DISTRIBUTED GENERATION PLANNING IN AN UNBALANCED THREE-PHASE DISTRIBUTION NETWORK USING FIREFLY ALGORITHM AND VOLTAGE STABILITY INDEX METHODS

Abstract

This research presents the use of the Firefly Algorithm (FA) and the Voltage Stability Index (VSI) for optimizing Distributed Generation (DG) planning within an unbalanced three-phase distribution network. The VSI was employed to identify the optimal DG location, while the FA determined the appropriate sizing of the generators. The methodologies were applied to the standard IEEE 37-bus radial distribution network and a localized 19-bus Mahuta feeder.
The results show that, in the IEEE 37-bus network, the total power losses were 31.3543 kW for active power and 15.2829kVAr for reactive power without DG. After implementing the proposed method, the optimal DG location was identified at bus 34, with a size of 356 kW for active power and 170kVAr for reactive power, resulting in losses of 19.8329 kW and 10.0014kVAr, respectively. This reflects a loss reduction of 36.75% for active power and 34.56% for reactive power compared to the base case. The maximum loadability increased to 18% of initial loading with DG.
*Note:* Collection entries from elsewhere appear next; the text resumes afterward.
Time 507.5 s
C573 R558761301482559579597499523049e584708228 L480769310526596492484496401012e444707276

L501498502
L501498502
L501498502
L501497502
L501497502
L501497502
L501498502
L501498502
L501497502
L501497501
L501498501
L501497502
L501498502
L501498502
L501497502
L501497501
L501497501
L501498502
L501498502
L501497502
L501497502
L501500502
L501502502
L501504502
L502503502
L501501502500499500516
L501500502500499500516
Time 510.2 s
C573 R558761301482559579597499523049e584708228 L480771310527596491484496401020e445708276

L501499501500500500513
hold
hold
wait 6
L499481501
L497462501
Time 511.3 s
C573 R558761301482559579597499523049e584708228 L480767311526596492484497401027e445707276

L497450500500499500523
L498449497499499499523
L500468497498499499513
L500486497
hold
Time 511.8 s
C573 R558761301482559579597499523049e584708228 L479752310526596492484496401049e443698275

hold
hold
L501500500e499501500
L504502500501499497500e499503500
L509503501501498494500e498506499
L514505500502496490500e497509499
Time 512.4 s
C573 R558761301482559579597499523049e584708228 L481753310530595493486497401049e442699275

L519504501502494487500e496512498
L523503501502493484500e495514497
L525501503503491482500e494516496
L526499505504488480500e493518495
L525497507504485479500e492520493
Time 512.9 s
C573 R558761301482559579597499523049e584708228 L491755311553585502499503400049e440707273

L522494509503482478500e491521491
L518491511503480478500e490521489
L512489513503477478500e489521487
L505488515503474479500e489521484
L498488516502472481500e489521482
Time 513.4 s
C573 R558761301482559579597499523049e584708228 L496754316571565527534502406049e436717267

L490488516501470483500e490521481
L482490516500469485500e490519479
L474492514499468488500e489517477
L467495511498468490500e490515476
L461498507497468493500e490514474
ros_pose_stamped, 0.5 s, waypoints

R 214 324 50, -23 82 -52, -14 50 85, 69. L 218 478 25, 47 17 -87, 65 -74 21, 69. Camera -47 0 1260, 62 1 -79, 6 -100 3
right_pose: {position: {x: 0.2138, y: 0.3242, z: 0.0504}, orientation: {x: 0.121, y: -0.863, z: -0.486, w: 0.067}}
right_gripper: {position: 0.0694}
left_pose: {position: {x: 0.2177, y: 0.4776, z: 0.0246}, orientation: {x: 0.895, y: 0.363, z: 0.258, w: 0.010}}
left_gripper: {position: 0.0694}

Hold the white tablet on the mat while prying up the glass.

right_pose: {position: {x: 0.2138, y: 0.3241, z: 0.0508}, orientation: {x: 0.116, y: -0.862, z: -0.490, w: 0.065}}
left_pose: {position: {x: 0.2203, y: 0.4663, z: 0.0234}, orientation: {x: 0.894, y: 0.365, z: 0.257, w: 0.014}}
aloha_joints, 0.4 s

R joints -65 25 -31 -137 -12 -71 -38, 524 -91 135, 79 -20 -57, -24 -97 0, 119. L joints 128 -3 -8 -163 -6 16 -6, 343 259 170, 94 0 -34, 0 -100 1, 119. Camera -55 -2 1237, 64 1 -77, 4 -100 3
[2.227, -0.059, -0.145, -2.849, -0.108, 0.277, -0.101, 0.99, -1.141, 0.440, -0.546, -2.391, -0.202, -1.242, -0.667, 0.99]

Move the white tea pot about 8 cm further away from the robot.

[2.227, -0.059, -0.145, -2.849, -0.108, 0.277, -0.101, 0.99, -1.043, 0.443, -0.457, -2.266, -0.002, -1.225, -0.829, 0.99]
For the 19-bus Mahuta feeder, the optimal DG location was at bus 17, with sizes of 201.58 kW for active power and 115kVAr for reactive power. This setup achieved power loss reductions of 4.48% for active power and 5.62% for reactive power. The maximum loadability for both approaches were found to be 119% of initial loading. Compared to similar studies, the proposed method achieved loss reductions of 8.14% for active power and 30.42% for reactive power.